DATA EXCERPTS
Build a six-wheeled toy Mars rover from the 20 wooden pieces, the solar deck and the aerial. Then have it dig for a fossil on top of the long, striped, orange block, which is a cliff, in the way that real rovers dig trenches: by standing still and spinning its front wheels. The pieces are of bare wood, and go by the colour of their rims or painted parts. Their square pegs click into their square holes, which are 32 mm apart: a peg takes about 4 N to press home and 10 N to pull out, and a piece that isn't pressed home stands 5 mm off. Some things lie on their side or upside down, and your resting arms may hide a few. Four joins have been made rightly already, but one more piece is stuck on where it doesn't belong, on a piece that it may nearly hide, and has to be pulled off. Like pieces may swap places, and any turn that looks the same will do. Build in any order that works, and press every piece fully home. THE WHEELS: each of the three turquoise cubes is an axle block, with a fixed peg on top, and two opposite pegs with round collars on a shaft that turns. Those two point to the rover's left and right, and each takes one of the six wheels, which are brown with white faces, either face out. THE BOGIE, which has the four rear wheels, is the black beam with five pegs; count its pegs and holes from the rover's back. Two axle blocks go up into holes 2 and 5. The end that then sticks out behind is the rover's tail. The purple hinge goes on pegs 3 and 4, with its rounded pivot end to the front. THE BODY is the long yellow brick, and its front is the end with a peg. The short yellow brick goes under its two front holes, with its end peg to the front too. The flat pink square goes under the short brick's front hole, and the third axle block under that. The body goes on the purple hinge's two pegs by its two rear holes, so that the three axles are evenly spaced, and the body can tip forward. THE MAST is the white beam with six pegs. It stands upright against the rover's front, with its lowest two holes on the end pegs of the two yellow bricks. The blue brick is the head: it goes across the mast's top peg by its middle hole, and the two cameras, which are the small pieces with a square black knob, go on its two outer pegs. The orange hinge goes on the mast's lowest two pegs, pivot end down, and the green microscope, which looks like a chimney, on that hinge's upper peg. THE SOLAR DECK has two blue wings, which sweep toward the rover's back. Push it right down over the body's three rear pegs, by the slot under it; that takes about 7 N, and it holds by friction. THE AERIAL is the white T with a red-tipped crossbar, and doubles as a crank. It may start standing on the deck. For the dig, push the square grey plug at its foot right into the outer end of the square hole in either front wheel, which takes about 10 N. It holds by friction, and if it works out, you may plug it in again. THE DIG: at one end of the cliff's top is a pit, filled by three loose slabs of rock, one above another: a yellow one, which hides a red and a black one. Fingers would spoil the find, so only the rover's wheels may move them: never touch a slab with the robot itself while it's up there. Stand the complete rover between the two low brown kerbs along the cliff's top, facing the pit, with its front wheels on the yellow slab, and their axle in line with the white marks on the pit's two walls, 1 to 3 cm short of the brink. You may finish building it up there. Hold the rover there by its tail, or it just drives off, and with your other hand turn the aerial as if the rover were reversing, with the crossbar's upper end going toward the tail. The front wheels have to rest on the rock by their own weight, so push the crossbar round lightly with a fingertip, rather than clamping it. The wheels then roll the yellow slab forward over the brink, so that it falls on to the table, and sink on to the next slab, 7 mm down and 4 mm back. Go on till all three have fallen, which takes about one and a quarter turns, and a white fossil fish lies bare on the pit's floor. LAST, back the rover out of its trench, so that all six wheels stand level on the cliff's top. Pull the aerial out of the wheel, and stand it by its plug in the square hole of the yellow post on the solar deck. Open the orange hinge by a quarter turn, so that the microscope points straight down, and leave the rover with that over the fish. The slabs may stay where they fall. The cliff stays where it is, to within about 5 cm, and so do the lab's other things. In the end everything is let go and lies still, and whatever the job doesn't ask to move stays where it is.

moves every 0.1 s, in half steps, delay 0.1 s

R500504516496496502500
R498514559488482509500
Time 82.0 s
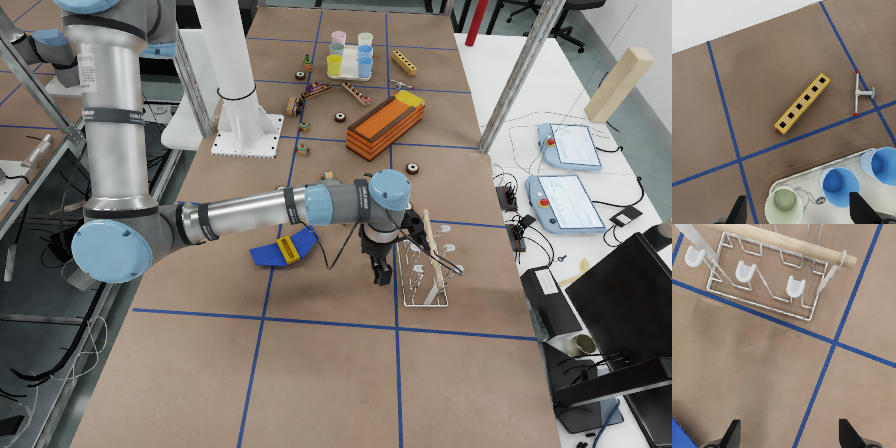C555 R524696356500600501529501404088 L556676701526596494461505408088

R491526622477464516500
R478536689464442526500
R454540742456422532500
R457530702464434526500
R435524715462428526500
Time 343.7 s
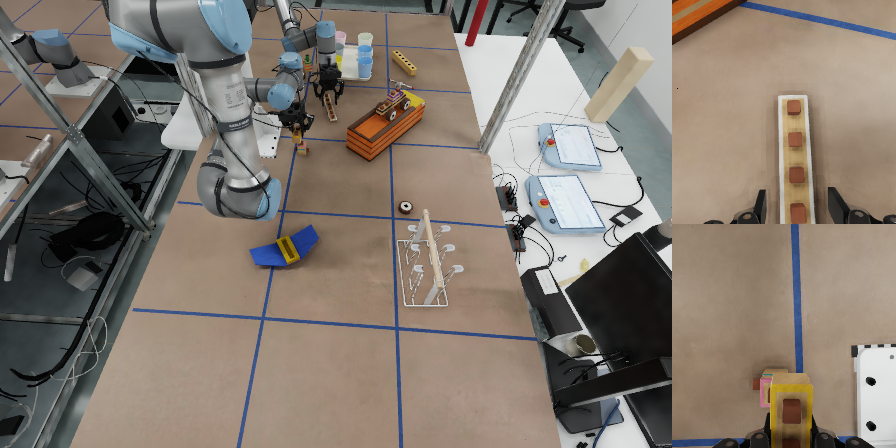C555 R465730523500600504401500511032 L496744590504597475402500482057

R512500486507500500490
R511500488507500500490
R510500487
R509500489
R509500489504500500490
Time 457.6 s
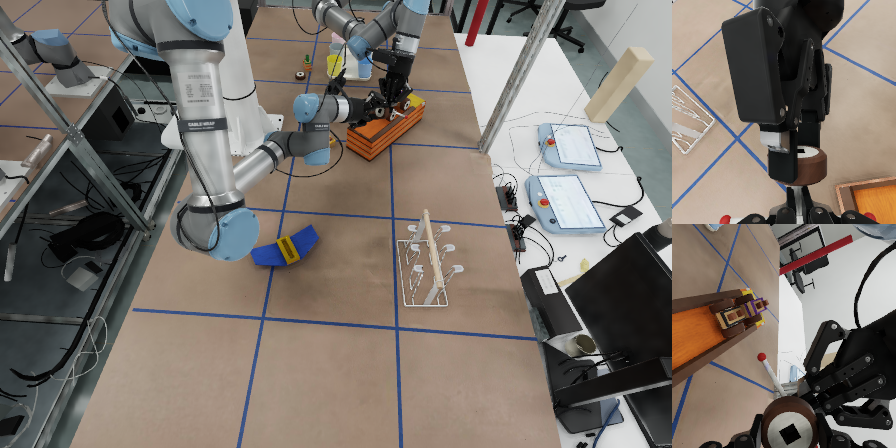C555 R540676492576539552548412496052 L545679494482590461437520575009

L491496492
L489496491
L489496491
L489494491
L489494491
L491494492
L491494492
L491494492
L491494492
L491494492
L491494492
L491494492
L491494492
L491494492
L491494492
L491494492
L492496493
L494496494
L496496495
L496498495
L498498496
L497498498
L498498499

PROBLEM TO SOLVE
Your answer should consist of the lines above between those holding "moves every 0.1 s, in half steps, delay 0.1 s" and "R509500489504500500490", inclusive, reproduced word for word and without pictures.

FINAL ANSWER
moves every 0.1 s, in half steps, delay 0.1 s

R500504516496496502500
R498514559488482509500
Time 82.0 s
C555 R524696356500600501529501404088 L556676701526596494461505408088

R491526622477464516500
R478536689464442526500
R454540742456422532500
R457530702464434526500
R435524715462428526500
Time 343.7 s
C555 R465730523500600504401500511032 L496744590504597475402500482057

R512500486507500500490
R511500488507500500490
R510500487
R509500489
R509500489504500500490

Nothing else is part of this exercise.